Hopefully the energy of this reaction won’t be scattered among too many alternatives, although some amount of scattering is always good.
Systemd still has no age verification, so all those forks are absolutely pointless.
If and when Systemd adds age verification, I’ll move away from it.
But the recent change adds literally nothing. Just leave the field blank, like you always did with those for your home address and full name.
The age field is malicious compliance. It satisfies the letter of the law while being completely and deliberately useless for its purpose.I don’t know why we downvoted the correct answer.
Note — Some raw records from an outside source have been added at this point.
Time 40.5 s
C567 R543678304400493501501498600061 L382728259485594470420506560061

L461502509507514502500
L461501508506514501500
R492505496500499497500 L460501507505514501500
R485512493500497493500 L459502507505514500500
It sucks and is stupid but the alternative is banning Linux. You wanna have ICE knock on your door for “harboring a foreign operating system that doesn’t comply with the Christlike values of patriotic Americans”?
Look at how Trump got these stupid Americans pacified and scared to resist for even the smallest things.
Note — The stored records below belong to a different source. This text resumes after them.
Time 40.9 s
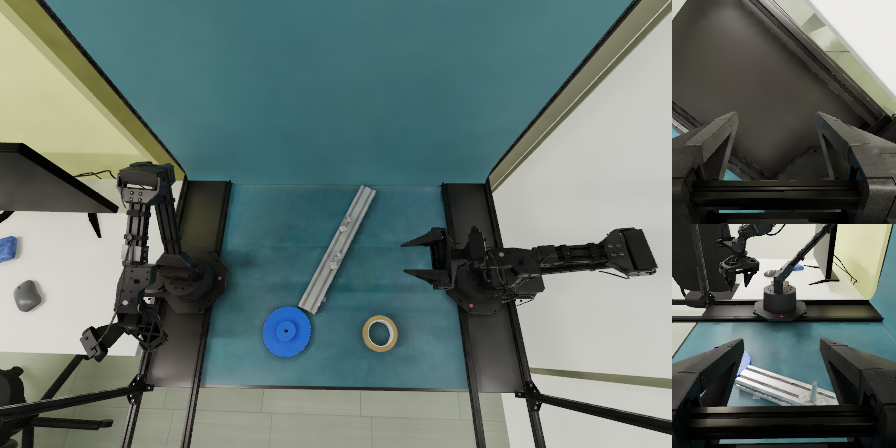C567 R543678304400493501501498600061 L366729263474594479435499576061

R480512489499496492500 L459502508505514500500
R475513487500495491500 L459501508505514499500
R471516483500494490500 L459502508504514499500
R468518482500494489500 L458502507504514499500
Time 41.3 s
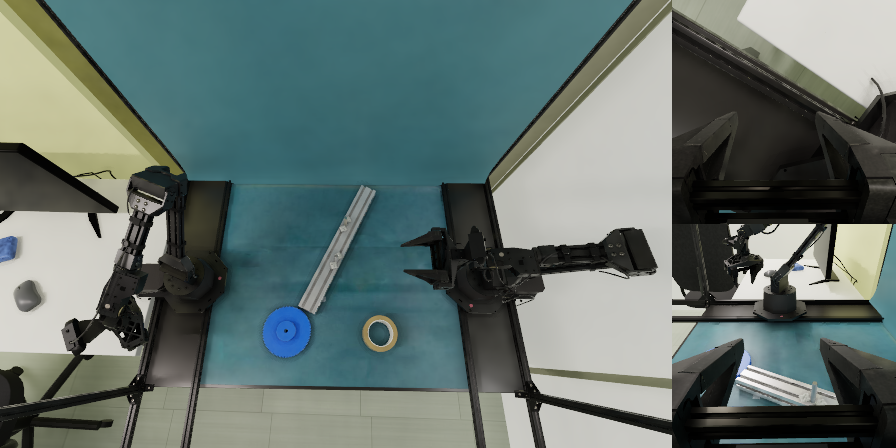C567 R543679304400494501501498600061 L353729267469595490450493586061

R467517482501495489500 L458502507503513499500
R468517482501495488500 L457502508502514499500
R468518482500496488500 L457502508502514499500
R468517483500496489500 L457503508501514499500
“B…b…bUt wHaT iF IcE cOmeS”
LMAO
the linux community is funny sometimes
Yes, this whole thing is very silly. Linux installers ask for your full name already. You can just make one up. Same with the birthday.
The slippery slope total surveillance state paranoia is hysterical.
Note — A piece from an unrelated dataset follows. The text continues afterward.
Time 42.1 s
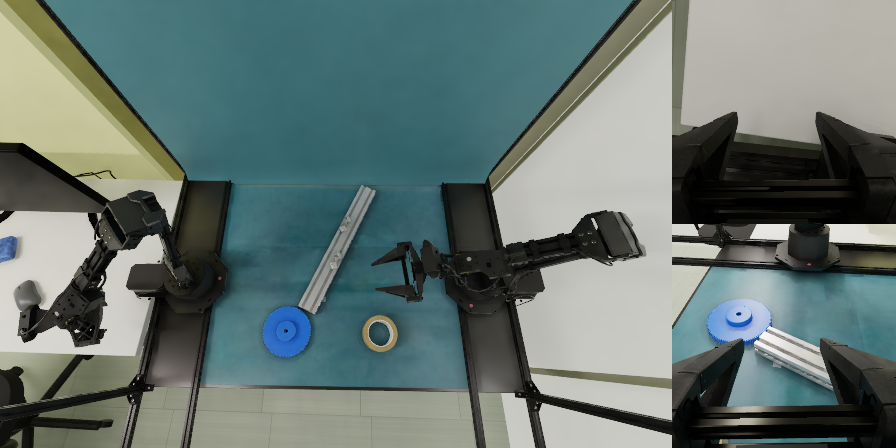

Yeah, its not like there is a big push by many governments around the world, for more surveillance and therefore less privacy, right?
When those governments find out I’m 150 years old I wonder what they’re going to do
Yeah, you really missed my point by saying that. This law on its own is not dangerous, because you can lie.
They will clearly stop it there, I mean its for the safety of our children after all.
No I didn’t miss your point. I was intentionally stating that what you’re worried about is not what is currently happening.
Slippery slope, the world’s always ending, blah blah blah
Out of the loop:
The systemd project merged a pull request adding a new birthDate field to the JSON user records managed by userdb, in response to age verification laws in California, Colorado, and Brazil.
Lennart Poettering clarified that this is an optional field in the userdb JSON object — not a policy engine, not an API for apps. It just defines the field so it’s standardized if people want to store the date there, but it’s entirely optional. Systemd itself does nothing with the data.
What a nothing burger
In response to German purity laws, IBM has added an optional field to their citizen database. It just defines a field “Is Jewish” so it’s standardized, but entirely optional. IBM does nothing with the data.
What a nothing burger.
It’s not nothing, freedom is often taken by inches.